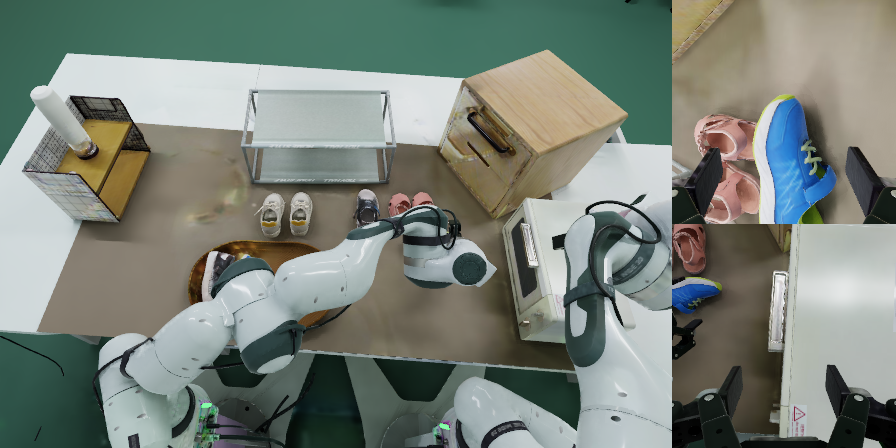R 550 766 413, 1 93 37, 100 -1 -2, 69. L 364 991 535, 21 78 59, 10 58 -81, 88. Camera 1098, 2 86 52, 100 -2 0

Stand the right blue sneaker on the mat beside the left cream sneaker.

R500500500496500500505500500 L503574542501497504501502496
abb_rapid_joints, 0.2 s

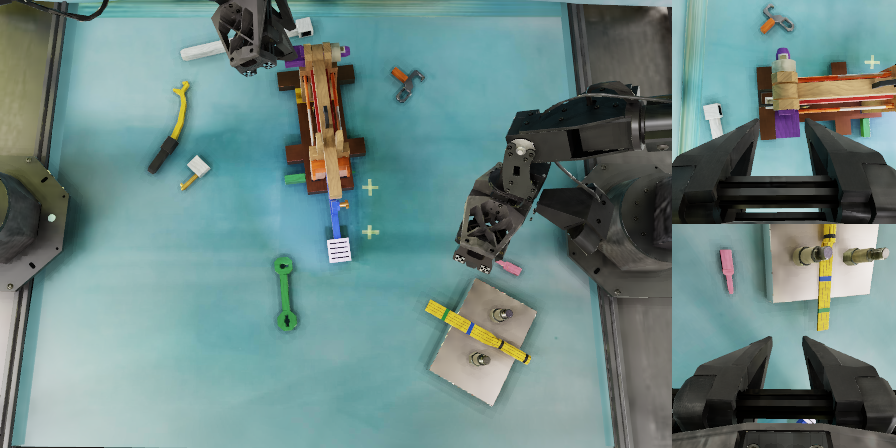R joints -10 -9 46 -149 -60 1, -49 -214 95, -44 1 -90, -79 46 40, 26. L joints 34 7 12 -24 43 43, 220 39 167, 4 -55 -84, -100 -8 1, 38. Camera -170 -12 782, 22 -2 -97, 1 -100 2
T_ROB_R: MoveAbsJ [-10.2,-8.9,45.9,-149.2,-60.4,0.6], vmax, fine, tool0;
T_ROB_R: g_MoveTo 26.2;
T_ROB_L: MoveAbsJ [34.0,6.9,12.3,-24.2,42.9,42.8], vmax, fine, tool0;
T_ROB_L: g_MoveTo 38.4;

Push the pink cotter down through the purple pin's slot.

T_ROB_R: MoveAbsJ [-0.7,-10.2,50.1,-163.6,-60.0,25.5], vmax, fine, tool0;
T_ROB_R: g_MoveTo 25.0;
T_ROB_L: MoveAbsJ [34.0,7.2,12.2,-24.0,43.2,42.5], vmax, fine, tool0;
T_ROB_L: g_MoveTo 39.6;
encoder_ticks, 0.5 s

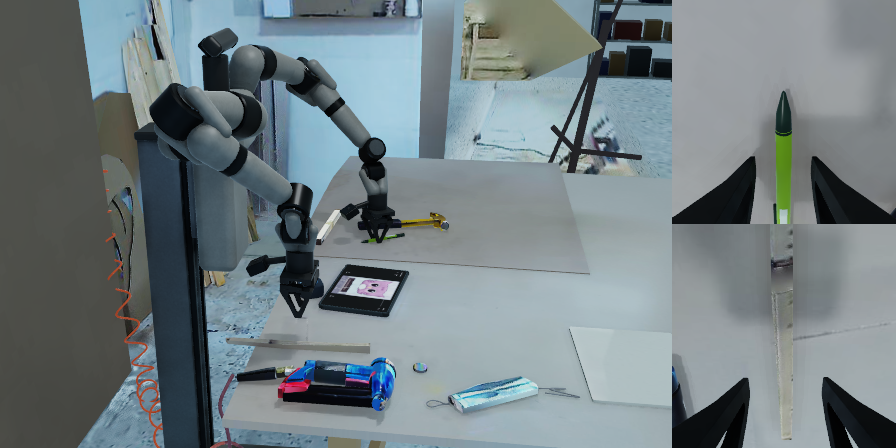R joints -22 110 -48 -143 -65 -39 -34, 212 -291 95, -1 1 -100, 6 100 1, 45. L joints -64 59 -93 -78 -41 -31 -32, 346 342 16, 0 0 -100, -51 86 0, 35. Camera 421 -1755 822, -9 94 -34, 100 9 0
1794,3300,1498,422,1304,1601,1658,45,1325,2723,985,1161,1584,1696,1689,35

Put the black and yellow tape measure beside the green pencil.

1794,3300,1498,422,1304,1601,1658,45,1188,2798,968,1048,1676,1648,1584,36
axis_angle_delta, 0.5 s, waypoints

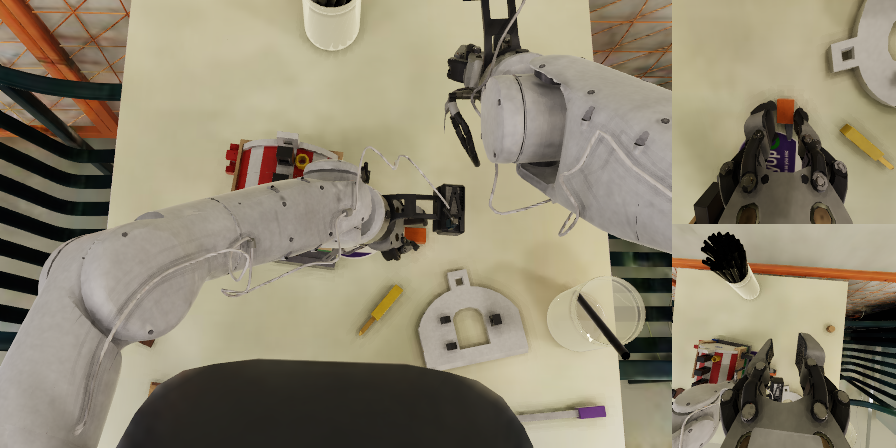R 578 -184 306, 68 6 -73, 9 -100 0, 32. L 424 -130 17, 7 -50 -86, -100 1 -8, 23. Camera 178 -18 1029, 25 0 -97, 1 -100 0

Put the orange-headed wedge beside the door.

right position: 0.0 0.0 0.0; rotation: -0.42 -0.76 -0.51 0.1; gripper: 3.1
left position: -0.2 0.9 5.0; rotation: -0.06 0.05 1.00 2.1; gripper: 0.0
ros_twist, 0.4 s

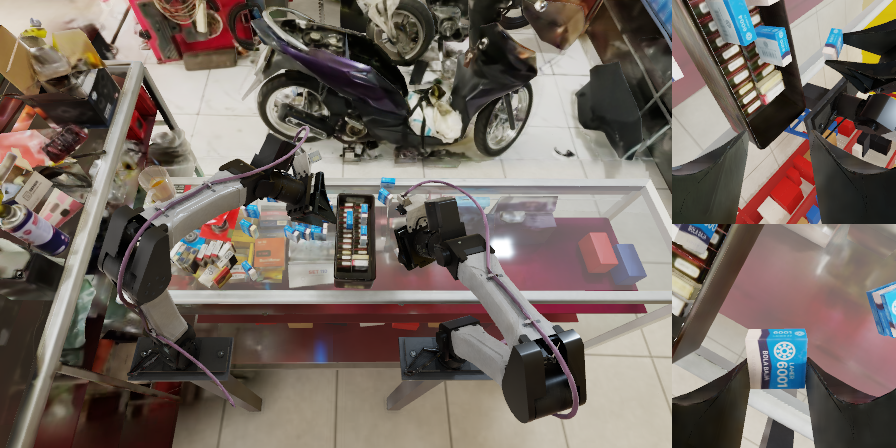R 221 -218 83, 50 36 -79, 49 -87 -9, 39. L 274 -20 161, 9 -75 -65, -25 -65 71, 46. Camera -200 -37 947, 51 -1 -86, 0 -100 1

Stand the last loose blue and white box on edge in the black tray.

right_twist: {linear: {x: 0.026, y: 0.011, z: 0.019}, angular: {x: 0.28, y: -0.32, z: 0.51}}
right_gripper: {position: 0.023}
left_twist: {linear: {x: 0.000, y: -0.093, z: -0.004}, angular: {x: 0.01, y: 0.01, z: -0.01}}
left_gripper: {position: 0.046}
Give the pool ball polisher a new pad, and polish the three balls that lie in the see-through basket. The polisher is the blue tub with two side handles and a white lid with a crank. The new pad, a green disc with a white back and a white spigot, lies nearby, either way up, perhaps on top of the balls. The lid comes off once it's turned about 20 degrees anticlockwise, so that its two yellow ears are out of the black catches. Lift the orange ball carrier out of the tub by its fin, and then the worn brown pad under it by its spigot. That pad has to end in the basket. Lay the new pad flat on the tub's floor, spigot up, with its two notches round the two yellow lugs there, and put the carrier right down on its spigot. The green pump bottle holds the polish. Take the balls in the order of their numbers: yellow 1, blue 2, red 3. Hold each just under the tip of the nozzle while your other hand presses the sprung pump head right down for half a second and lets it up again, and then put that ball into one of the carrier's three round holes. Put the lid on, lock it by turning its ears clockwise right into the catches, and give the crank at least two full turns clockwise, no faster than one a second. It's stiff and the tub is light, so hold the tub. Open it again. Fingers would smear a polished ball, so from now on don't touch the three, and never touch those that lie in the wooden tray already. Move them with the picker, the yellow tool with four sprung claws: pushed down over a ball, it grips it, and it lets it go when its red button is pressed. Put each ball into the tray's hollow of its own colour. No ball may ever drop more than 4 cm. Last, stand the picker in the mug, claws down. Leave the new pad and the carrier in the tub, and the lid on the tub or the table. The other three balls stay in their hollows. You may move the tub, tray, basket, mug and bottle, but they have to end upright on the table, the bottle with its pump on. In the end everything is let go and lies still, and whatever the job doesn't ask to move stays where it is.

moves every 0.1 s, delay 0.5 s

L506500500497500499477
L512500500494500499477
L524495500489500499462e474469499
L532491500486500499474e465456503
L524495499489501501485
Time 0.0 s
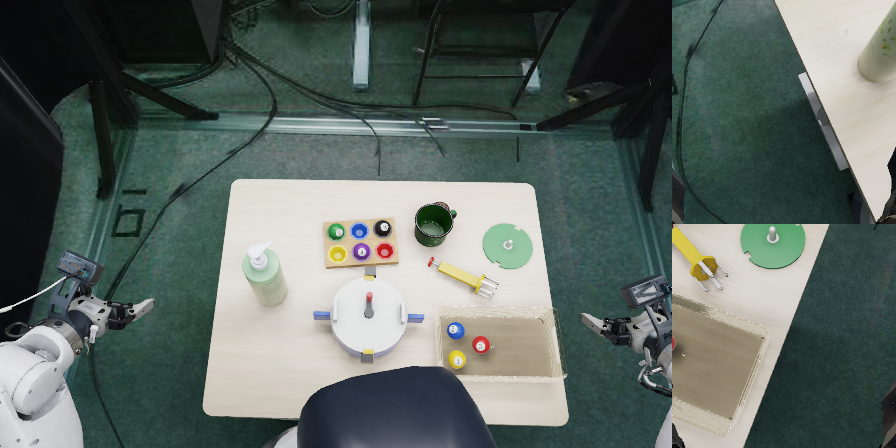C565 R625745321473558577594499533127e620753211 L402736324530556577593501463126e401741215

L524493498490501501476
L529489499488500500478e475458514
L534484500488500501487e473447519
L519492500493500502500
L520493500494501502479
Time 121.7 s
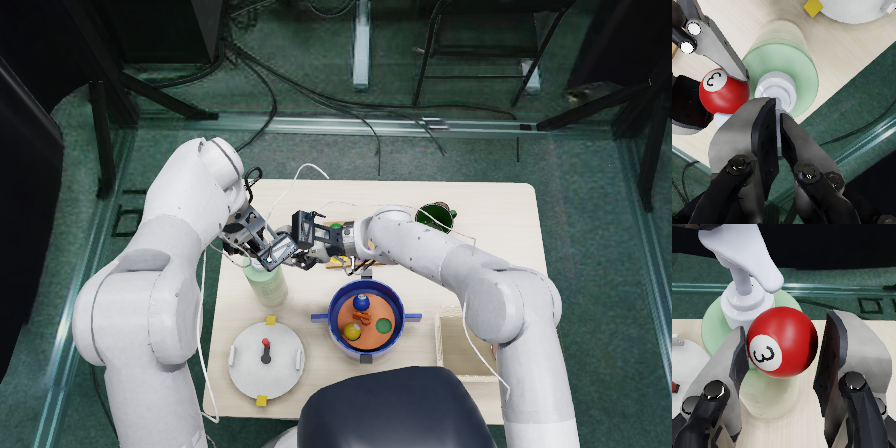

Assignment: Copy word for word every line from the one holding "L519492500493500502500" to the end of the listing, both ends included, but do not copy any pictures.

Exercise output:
L519492500493500502500
L520493500494501502479
Time 121.7 s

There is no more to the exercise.